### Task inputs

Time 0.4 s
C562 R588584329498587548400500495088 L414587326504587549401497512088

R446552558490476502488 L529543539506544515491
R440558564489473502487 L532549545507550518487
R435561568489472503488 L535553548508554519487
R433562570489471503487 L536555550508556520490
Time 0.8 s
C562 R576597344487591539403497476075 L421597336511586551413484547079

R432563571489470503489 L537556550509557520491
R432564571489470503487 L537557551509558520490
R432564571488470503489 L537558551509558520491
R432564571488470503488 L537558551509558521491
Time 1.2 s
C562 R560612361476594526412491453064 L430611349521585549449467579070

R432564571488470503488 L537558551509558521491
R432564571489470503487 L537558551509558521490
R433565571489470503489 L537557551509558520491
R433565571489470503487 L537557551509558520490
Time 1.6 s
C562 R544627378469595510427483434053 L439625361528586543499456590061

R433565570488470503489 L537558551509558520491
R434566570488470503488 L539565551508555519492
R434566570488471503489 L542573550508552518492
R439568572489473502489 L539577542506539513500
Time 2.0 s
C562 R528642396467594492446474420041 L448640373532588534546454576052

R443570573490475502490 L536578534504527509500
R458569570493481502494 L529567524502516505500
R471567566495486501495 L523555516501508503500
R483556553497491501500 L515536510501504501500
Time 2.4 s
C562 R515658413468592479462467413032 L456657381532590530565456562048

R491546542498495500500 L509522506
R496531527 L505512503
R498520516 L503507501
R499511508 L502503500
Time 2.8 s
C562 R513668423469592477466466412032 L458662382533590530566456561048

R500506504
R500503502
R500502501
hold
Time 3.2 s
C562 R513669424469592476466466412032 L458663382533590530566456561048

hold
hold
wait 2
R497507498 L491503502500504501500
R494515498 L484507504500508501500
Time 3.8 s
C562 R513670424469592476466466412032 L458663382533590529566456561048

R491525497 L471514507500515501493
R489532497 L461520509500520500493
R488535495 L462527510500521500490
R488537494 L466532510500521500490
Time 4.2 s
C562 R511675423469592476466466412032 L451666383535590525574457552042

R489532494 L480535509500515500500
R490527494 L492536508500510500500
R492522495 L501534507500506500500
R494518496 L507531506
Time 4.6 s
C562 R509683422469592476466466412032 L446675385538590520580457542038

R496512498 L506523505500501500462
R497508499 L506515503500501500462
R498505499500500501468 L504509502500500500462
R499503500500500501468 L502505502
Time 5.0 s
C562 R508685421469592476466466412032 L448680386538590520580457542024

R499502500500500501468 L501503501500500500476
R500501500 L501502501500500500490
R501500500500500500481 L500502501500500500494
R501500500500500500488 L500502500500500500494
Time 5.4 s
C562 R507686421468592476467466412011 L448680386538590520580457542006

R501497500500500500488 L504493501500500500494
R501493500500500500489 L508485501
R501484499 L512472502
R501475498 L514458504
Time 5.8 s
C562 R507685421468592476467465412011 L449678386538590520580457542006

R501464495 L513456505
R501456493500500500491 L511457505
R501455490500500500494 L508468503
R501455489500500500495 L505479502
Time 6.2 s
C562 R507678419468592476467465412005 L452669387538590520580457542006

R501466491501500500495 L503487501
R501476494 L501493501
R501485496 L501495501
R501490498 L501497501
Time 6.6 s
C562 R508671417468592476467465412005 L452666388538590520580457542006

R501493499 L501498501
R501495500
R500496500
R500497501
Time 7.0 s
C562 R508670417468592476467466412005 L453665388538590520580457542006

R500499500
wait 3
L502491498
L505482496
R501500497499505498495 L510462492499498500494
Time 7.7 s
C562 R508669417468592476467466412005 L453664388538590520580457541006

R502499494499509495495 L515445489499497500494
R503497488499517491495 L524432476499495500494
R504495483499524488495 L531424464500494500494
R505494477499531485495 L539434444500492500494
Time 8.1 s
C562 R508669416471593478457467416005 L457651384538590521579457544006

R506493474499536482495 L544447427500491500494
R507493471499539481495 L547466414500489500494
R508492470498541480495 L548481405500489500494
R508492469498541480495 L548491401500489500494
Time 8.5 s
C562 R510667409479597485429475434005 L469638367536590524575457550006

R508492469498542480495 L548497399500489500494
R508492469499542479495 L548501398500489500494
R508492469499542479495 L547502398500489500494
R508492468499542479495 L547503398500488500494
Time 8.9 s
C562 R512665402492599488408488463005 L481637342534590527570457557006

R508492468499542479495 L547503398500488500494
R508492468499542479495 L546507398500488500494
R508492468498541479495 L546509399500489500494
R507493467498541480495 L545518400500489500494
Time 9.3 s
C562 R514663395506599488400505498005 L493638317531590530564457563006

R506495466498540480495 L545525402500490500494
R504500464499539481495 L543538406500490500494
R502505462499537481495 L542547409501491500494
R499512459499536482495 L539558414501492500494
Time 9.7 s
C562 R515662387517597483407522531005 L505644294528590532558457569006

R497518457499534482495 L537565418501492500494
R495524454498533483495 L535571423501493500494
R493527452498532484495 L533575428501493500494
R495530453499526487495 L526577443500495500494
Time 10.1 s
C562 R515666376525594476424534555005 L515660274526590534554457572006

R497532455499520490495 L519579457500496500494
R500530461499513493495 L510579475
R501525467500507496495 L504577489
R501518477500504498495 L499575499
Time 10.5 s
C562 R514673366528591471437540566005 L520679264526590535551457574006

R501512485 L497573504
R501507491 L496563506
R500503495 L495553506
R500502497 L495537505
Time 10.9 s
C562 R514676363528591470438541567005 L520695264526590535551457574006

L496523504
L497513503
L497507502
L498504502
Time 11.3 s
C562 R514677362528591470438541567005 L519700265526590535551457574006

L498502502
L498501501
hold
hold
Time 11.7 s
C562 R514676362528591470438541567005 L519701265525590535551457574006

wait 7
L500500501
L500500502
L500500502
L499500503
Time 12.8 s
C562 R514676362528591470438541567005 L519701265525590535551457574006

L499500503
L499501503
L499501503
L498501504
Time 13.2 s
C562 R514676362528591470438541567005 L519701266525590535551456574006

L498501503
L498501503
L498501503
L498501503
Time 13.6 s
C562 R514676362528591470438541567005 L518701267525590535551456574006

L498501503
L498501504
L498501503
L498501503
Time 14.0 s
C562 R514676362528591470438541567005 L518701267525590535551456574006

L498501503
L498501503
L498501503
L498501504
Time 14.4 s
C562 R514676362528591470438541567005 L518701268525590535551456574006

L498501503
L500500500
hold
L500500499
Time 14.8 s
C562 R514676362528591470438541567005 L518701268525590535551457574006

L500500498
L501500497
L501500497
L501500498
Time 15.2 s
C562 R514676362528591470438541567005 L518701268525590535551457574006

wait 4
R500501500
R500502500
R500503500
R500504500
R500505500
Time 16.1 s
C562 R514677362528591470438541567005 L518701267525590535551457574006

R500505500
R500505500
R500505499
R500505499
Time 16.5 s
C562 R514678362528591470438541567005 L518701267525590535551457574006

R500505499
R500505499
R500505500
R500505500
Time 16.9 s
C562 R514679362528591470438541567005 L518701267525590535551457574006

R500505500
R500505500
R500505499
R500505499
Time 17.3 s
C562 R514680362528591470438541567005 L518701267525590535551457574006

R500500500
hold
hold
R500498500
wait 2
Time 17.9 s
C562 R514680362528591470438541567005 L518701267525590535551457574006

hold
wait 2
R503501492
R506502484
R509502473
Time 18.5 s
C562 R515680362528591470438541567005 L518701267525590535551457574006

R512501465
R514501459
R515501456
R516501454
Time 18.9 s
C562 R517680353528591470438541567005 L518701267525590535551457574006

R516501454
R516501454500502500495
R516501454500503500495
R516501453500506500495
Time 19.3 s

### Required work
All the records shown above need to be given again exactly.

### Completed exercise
Time 0.4 s
C562 R588584329498587548400500495088 L414587326504587549401497512088

R446552558490476502488 L529543539506544515491
R440558564489473502487 L532549545507550518487
R435561568489472503488 L535553548508554519487
R433562570489471503487 L536555550508556520490
Time 0.8 s
C562 R576597344487591539403497476075 L421597336511586551413484547079

R432563571489470503489 L537556550509557520491
R432564571489470503487 L537557551509558520490
R432564571488470503489 L537558551509558520491
R432564571488470503488 L537558551509558521491
Time 1.2 s
C562 R560612361476594526412491453064 L430611349521585549449467579070

R432564571488470503488 L537558551509558521491
R432564571489470503487 L537558551509558521490
R433565571489470503489 L537557551509558520491
R433565571489470503487 L537557551509558520490
Time 1.6 s
C562 R544627378469595510427483434053 L439625361528586543499456590061

R433565570488470503489 L537558551509558520491
R434566570488470503488 L539565551508555519492
R434566570488471503489 L542573550508552518492
R439568572489473502489 L539577542506539513500
Time 2.0 s
C562 R528642396467594492446474420041 L448640373532588534546454576052

R443570573490475502490 L536578534504527509500
R458569570493481502494 L529567524502516505500
R471567566495486501495 L523555516501508503500
R483556553497491501500 L515536510501504501500
Time 2.4 s
C562 R515658413468592479462467413032 L456657381532590530565456562048

R491546542498495500500 L509522506
R496531527 L505512503
R498520516 L503507501
R499511508 L502503500
Time 2.8 s
C562 R513668423469592477466466412032 L458662382533590530566456561048

R500506504
R500503502
R500502501
hold
Time 3.2 s
C562 R513669424469592476466466412032 L458663382533590530566456561048

hold
hold
wait 2
R497507498 L491503502500504501500
R494515498 L484507504500508501500
Time 3.8 s
C562 R513670424469592476466466412032 L458663382533590529566456561048

R491525497 L471514507500515501493
R489532497 L461520509500520500493
R488535495 L462527510500521500490
R488537494 L466532510500521500490
Time 4.2 s
C562 R511675423469592476466466412032 L451666383535590525574457552042

R489532494 L480535509500515500500
R490527494 L492536508500510500500
R492522495 L501534507500506500500
R494518496 L507531506
Time 4.6 s
C562 R509683422469592476466466412032 L446675385538590520580457542038

R496512498 L506523505500501500462
R497508499 L506515503500501500462
R498505499500500501468 L504509502500500500462
R499503500500500501468 L502505502
Time 5.0 s
C562 R508685421469592476466466412032 L448680386538590520580457542024

R499502500500500501468 L501503501500500500476
R500501500 L501502501500500500490
R501500500500500500481 L500502501500500500494
R501500500500500500488 L500502500500500500494
Time 5.4 s
C562 R507686421468592476467466412011 L448680386538590520580457542006

R501497500500500500488 L504493501500500500494
R501493500500500500489 L508485501
R501484499 L512472502
R501475498 L514458504
Time 5.8 s
C562 R507685421468592476467465412011 L449678386538590520580457542006

R501464495 L513456505
R501456493500500500491 L511457505
R501455490500500500494 L508468503
R501455489500500500495 L505479502
Time 6.2 s
C562 R507678419468592476467465412005 L452669387538590520580457542006

R501466491501500500495 L503487501
R501476494 L501493501
R501485496 L501495501
R501490498 L501497501
Time 6.6 s
C562 R508671417468592476467465412005 L452666388538590520580457542006

R501493499 L501498501
R501495500
R500496500
R500497501
Time 7.0 s
C562 R508670417468592476467466412005 L453665388538590520580457542006

R500499500
wait 3
L502491498
L505482496
R501500497499505498495 L510462492499498500494
Time 7.7 s
C562 R508669417468592476467466412005 L453664388538590520580457541006

R502499494499509495495 L515445489499497500494
R503497488499517491495 L524432476499495500494
R504495483499524488495 L531424464500494500494
R505494477499531485495 L539434444500492500494
Time 8.1 s
C562 R508669416471593478457467416005 L457651384538590521579457544006

R506493474499536482495 L544447427500491500494
R507493471499539481495 L547466414500489500494
R508492470498541480495 L548481405500489500494
R508492469498541480495 L548491401500489500494
Time 8.5 s
C562 R510667409479597485429475434005 L469638367536590524575457550006

R508492469498542480495 L548497399500489500494
R508492469499542479495 L548501398500489500494
R508492469499542479495 L547502398500489500494
R508492468499542479495 L547503398500488500494
Time 8.9 s
C562 R512665402492599488408488463005 L481637342534590527570457557006

R508492468499542479495 L547503398500488500494
R508492468499542479495 L546507398500488500494
R508492468498541479495 L546509399500489500494
R507493467498541480495 L545518400500489500494
Time 9.3 s
C562 R514663395506599488400505498005 L493638317531590530564457563006

R506495466498540480495 L545525402500490500494
R504500464499539481495 L543538406500490500494
R502505462499537481495 L542547409501491500494
R499512459499536482495 L539558414501492500494
Time 9.7 s
C562 R515662387517597483407522531005 L505644294528590532558457569006

R497518457499534482495 L537565418501492500494
R495524454498533483495 L535571423501493500494
R493527452498532484495 L533575428501493500494
R495530453499526487495 L526577443500495500494
Time 10.1 s
C562 R515666376525594476424534555005 L515660274526590534554457572006

R497532455499520490495 L519579457500496500494
R500530461499513493495 L510579475
R501525467500507496495 L504577489
R501518477500504498495 L499575499
Time 10.5 s
C562 R514673366528591471437540566005 L520679264526590535551457574006

R501512485 L497573504
R501507491 L496563506
R500503495 L495553506
R500502497 L495537505
Time 10.9 s
C562 R514676363528591470438541567005 L520695264526590535551457574006

L496523504
L497513503
L497507502
L498504502
Time 11.3 s
C562 R514677362528591470438541567005 L519700265526590535551457574006

L498502502
L498501501
hold
hold
Time 11.7 s
C562 R514676362528591470438541567005 L519701265525590535551457574006

wait 7
L500500501
L500500502
L500500502
L499500503
Time 12.8 s
C562 R514676362528591470438541567005 L519701265525590535551457574006

L499500503
L499501503
L499501503
L498501504
Time 13.2 s
C562 R514676362528591470438541567005 L519701266525590535551456574006

L498501503
L498501503
L498501503
L498501503
Time 13.6 s
C562 R514676362528591470438541567005 L518701267525590535551456574006

L498501503
L498501504
L498501503
L498501503
Time 14.0 s
C562 R514676362528591470438541567005 L518701267525590535551456574006

L498501503
L498501503
L498501503
L498501504
Time 14.4 s
C562 R514676362528591470438541567005 L518701268525590535551456574006

L498501503
L500500500
hold
L500500499
Time 14.8 s
C562 R514676362528591470438541567005 L518701268525590535551457574006

L500500498
L501500497
L501500497
L501500498
Time 15.2 s
C562 R514676362528591470438541567005 L518701268525590535551457574006

wait 4
R500501500
R500502500
R500503500
R500504500
R500505500
Time 16.1 s
C562 R514677362528591470438541567005 L518701267525590535551457574006

R500505500
R500505500
R500505499
R500505499
Time 16.5 s
C562 R514678362528591470438541567005 L518701267525590535551457574006

R500505499
R500505499
R500505500
R500505500
Time 16.9 s
C562 R514679362528591470438541567005 L518701267525590535551457574006

R500505500
R500505500
R500505499
R500505499
Time 17.3 s
C562 R514680362528591470438541567005 L518701267525590535551457574006

R500500500
hold
hold
R500498500
wait 2
Time 17.9 s
C562 R514680362528591470438541567005 L518701267525590535551457574006

hold
wait 2
R503501492
R506502484
R509502473
Time 18.5 s
C562 R515680362528591470438541567005 L518701267525590535551457574006

R512501465
R514501459
R515501456
R516501454
Time 18.9 s
C562 R517680353528591470438541567005 L518701267525590535551457574006

R516501454
R516501454500502500495
R516501454500503500495
R516501453500506500495
Time 19.3 s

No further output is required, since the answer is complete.